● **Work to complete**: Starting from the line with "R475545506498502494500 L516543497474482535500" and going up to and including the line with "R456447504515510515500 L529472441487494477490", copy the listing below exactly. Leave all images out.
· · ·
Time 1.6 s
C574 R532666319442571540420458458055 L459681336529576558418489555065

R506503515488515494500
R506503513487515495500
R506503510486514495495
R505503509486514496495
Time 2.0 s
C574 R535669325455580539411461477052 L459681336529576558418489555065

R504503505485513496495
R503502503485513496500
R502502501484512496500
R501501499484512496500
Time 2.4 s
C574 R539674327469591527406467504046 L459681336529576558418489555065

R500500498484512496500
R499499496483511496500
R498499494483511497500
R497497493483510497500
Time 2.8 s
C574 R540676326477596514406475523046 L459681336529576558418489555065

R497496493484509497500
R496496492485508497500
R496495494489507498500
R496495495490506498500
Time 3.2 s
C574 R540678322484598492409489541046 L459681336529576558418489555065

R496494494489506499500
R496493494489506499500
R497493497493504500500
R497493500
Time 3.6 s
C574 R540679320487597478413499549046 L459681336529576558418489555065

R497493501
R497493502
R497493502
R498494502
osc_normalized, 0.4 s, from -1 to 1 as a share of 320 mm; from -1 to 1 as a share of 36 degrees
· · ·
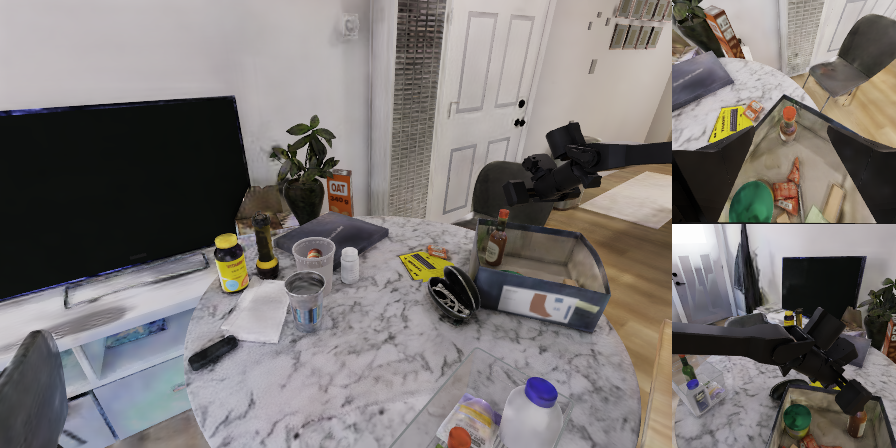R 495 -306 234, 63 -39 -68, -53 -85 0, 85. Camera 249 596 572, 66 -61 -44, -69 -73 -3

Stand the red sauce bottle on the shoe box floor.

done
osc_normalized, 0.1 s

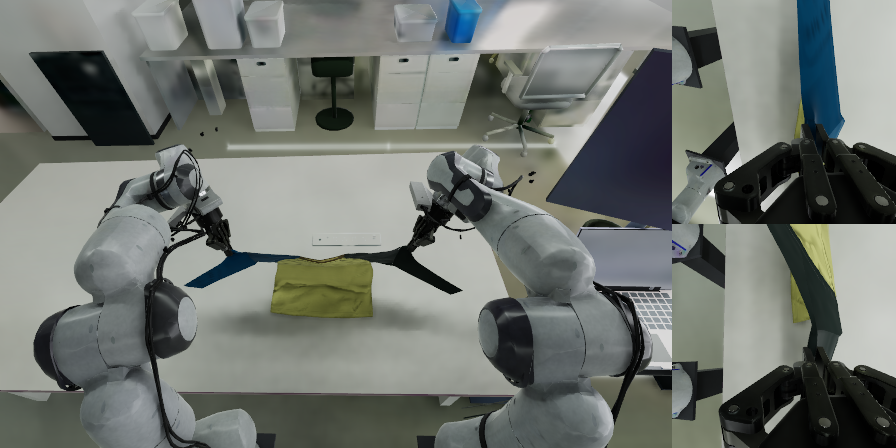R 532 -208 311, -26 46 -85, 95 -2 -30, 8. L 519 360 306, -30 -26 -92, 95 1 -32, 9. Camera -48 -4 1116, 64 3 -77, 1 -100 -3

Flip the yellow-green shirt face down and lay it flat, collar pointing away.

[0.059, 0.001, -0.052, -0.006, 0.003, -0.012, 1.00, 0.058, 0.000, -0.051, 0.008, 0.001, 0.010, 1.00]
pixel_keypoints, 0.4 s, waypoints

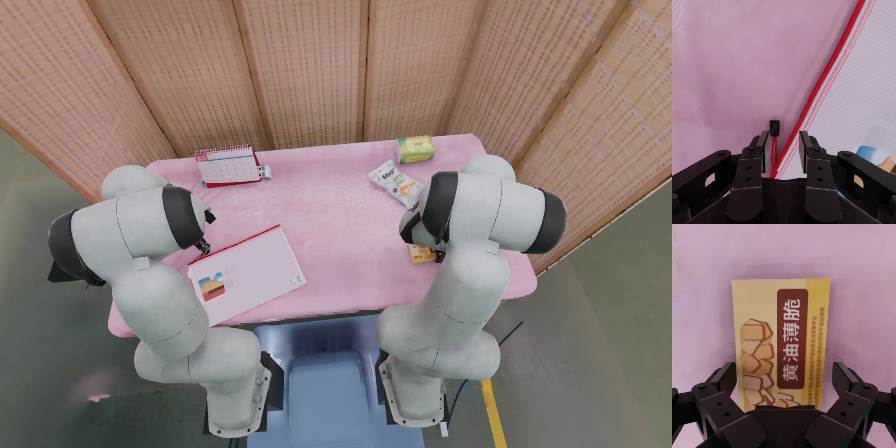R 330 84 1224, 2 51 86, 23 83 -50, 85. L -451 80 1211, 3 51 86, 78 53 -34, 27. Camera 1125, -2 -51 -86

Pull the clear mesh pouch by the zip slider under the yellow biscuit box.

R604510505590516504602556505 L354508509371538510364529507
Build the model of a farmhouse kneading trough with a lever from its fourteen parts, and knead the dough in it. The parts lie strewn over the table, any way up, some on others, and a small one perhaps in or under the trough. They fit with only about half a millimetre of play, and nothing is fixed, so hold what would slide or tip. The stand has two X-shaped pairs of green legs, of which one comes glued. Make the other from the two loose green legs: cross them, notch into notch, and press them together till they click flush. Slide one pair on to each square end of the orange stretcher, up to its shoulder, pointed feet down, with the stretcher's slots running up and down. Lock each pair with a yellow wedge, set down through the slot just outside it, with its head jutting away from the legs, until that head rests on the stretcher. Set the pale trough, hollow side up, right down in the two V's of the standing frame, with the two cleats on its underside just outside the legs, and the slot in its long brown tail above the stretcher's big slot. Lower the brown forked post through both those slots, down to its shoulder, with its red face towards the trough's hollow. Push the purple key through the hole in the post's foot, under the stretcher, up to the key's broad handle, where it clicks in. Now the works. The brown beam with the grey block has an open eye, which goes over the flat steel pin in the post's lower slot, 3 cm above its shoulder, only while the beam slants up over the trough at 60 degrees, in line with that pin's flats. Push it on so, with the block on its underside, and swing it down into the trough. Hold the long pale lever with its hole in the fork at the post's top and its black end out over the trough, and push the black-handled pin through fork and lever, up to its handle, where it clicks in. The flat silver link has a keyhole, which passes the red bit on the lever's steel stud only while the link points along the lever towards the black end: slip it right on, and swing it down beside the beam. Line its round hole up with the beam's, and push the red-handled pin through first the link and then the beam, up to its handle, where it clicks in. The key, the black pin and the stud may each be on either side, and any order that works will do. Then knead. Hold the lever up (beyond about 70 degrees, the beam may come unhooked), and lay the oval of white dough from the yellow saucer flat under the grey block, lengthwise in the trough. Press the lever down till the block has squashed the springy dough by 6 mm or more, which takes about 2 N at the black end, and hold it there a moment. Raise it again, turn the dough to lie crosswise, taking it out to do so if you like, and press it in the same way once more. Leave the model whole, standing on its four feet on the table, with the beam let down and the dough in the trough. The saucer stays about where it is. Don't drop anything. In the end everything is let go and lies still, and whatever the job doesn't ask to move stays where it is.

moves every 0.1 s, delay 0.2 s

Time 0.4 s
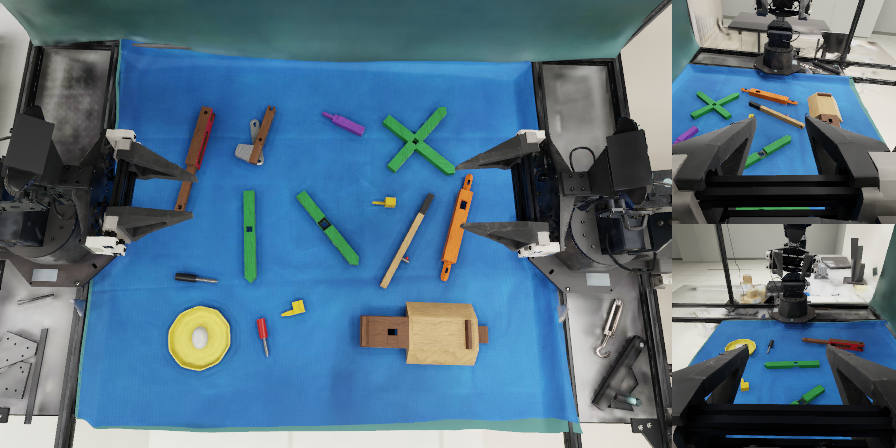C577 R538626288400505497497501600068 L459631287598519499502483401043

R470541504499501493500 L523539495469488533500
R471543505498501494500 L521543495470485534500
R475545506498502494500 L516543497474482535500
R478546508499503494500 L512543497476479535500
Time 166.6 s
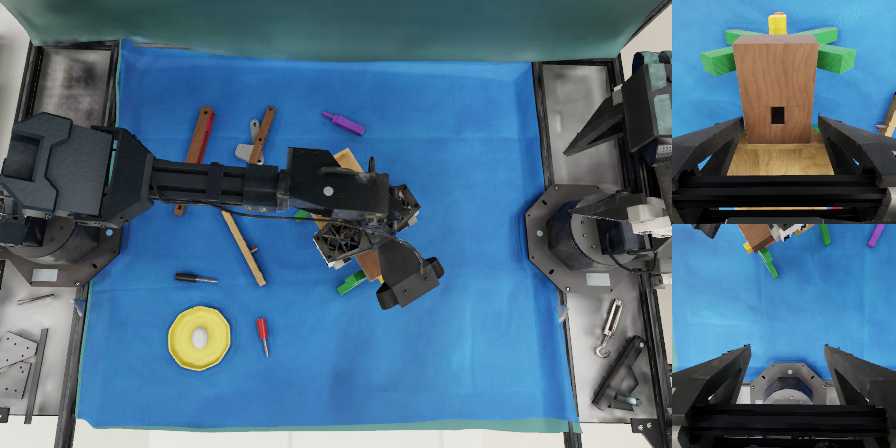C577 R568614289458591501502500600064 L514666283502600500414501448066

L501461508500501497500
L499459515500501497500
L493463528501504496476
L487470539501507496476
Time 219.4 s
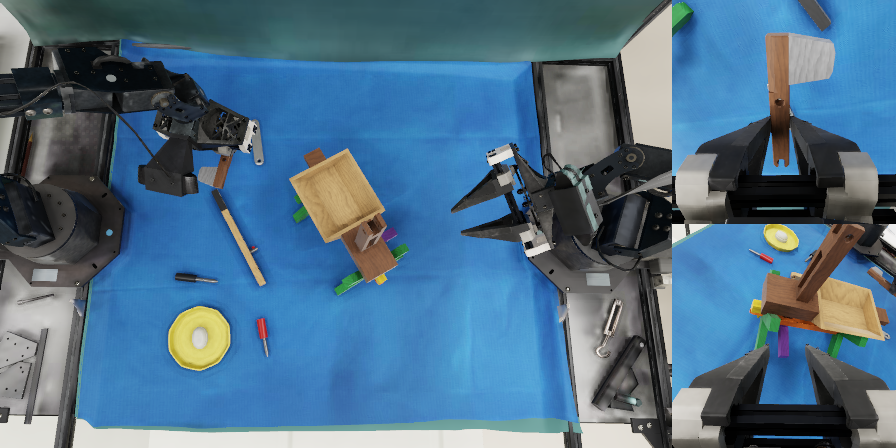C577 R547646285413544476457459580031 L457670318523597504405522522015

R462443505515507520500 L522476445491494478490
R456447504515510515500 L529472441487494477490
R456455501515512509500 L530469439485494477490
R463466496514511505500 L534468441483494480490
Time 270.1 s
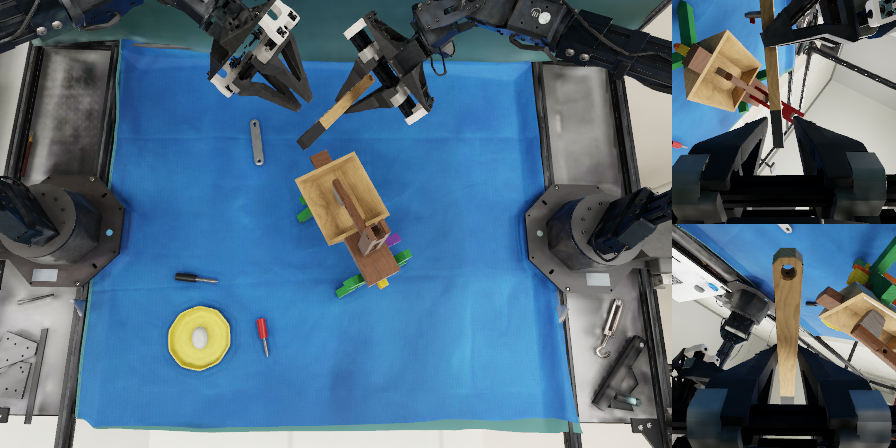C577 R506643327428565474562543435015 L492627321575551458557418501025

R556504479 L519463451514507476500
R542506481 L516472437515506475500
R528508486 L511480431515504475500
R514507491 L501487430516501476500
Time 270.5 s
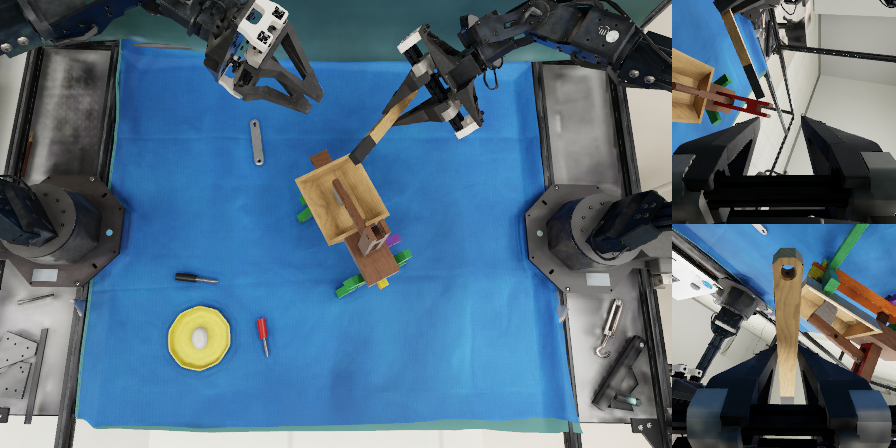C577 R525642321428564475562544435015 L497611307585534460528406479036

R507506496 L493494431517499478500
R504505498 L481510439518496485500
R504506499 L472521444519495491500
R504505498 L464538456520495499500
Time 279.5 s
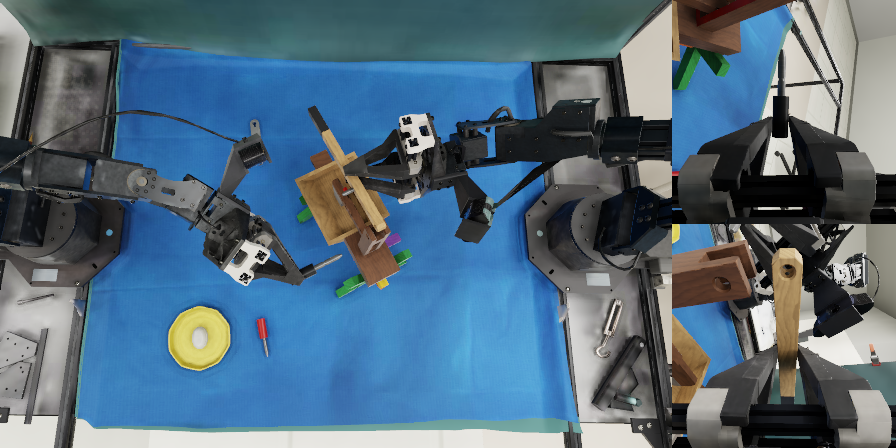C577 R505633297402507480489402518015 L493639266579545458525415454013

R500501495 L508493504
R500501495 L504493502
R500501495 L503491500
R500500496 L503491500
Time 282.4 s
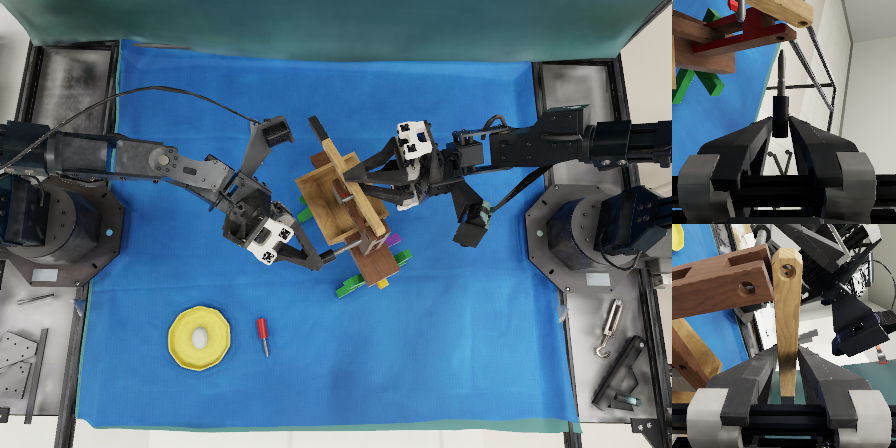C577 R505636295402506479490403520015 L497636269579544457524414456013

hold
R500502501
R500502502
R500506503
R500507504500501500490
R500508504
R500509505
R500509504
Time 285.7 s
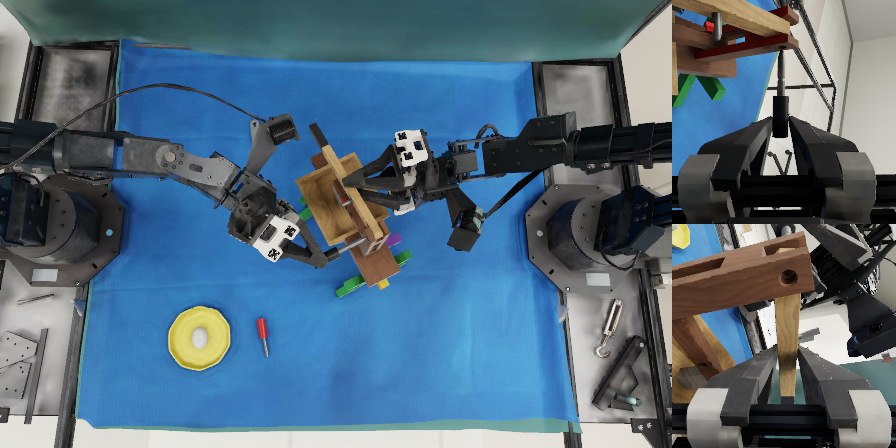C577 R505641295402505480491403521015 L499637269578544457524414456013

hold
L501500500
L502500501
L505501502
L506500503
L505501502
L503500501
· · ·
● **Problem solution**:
R475545506498502494500 L516543497474482535500
R478546508499503494500 L512543497476479535500
Time 166.6 s
C577 R568614289458591501502500600064 L514666283502600500414501448066

L501461508500501497500
L499459515500501497500
L493463528501504496476
L487470539501507496476
Time 219.4 s
C577 R547646285413544476457459580031 L457670318523597504405522522015

R462443505515507520500 L522476445491494478490
R456447504515510515500 L529472441487494477490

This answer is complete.